С минуту она молчала. Но потом послышался ее счастливый, даже какой-то пьяный от счастья смех.
– Выдумает же, глупая! Молония! Небо ясное, тучек нет, листочки не шелохнутся. Пойдем потихоньку, гуленька.
Я выждал некоторое время и выглянул из-за стога. По дороге между стогами удалялась высокая тоненькая женщина в белом, мелкими цветочками сарафане и такой же косынке, неся на руках что-то такое крохотное, что почти не было видно даже за ее узкой спиной.
Если бы в эту минуту тучные стога стали бы расступаться перед ней, а сквозящие солнцем дубы склонили свои вершины, я, пожалуй, не увидел бы в этом чуда.
Дядя ЛеняСлучалось мне встречать бывалых людей, и смотришь – и свету он повидал, и жил чуть не до ста лет, а знает всего лишь, что раньше «карасин» был копейка, а теперь рубль. У другого – любая история, даже про тот же «карасин», непременно с искоркой. Не просто, значит, что дороже стал, а надо при этом собеседника поддеть, чтобы не очень нос задирал.
Была такая история и у бакенщика дяди Лени, только не про керосин, а про пиво. Разопреет после ухи какой-нибудь начальственный гость из тех, что в изобилии набегают на бакен к свежей рыбе, и скажет: хорошо бы холодного пива потянуть и почему это даже в городе его не стало вдоволь? А дядя Лепя серьезно ответит:
– Солод перестали сеять.
Тот думает – и впрямь не слыхать, чтобы сеяли где-нибудь. И смотрит без улыбки, дураком.
Была история и про Удалого – востроухую подвижную собачонку с хвостом кренделем. Сначала и истории-то не было, а просто каждый день за обедом начинался разговор с детьми:
– Дурак твой Удалой, папа. Опять в деревню убежал.
– Молод еще, учить надо.
На другой день опять:
– А все-таки, папа, твой Удалой дурак.
– Молод. Учить надо.
И давно уже минула скороспелая собачья молодость, а дядя Леня все выгораживает пса:
– Молод еще, учить надо.
Но при этом глаза его смеются: вот, мол, в чем секрет вечной молодости.

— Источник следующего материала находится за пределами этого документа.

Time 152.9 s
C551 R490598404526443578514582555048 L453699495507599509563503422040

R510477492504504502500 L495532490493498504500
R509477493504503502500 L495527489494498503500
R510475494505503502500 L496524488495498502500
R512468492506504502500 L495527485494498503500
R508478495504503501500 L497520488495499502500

Эти смеющиеся глаза, эту искорку в поведении сохранил дядя Леня до конца дней своих.
Шел я налитыми овсами в погожий августовский день. И когда достиг деревни Калиты, увидел в тени на лавочке дядю Леню. Сидел он сгорбившись, с усами, повисшими по углам рта, под соломенной шляпой, как маленький грибок. Узнал и он меня. И глаза его засмеялись.
– Деревня-то Калиты, что ли? – спросил я.
– Калиты.
– Бударин Алексей Ефимович тут живет?
– Тут.
– Дома он?
– Да вон к девкам побег.
…Черев полгода я хоронил его на деревенском кладбище среди сверкающих снегов и белых заиндевевших берез…
Пуще неволиЕсть что-то в первобытной охотничье-рыболовной страсти украшающее человеческую натуру, и потому люблю я встречать на берегах и в поймах человека с ружьем или удочкой.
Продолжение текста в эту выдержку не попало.